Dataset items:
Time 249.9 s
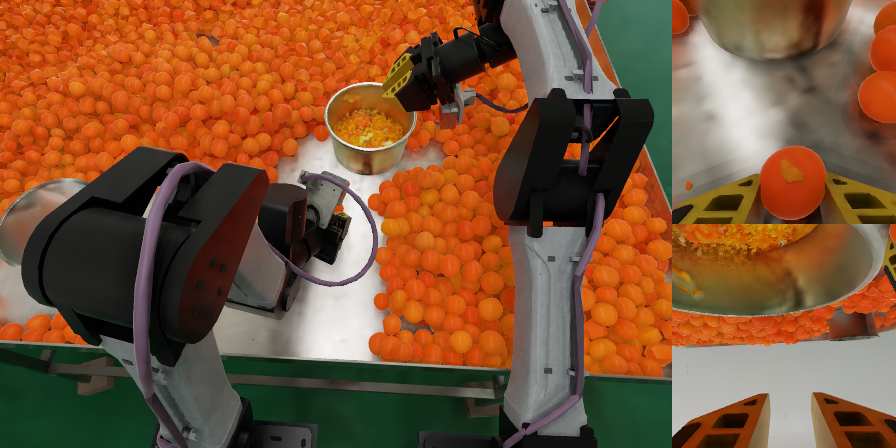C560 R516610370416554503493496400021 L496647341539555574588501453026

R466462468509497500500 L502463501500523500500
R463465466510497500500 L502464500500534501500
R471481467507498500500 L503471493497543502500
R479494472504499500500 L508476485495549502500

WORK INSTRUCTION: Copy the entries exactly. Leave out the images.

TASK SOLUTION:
Time 249.9 s
C560 R516610370416554503493496400021 L496647341539555574588501453026

R466462468509497500500 L502463501500523500500
R463465466510497500500 L502464500500534501500
R471481467507498500500 L503471493497543502500
R479494472504499500500 L508476485495549502500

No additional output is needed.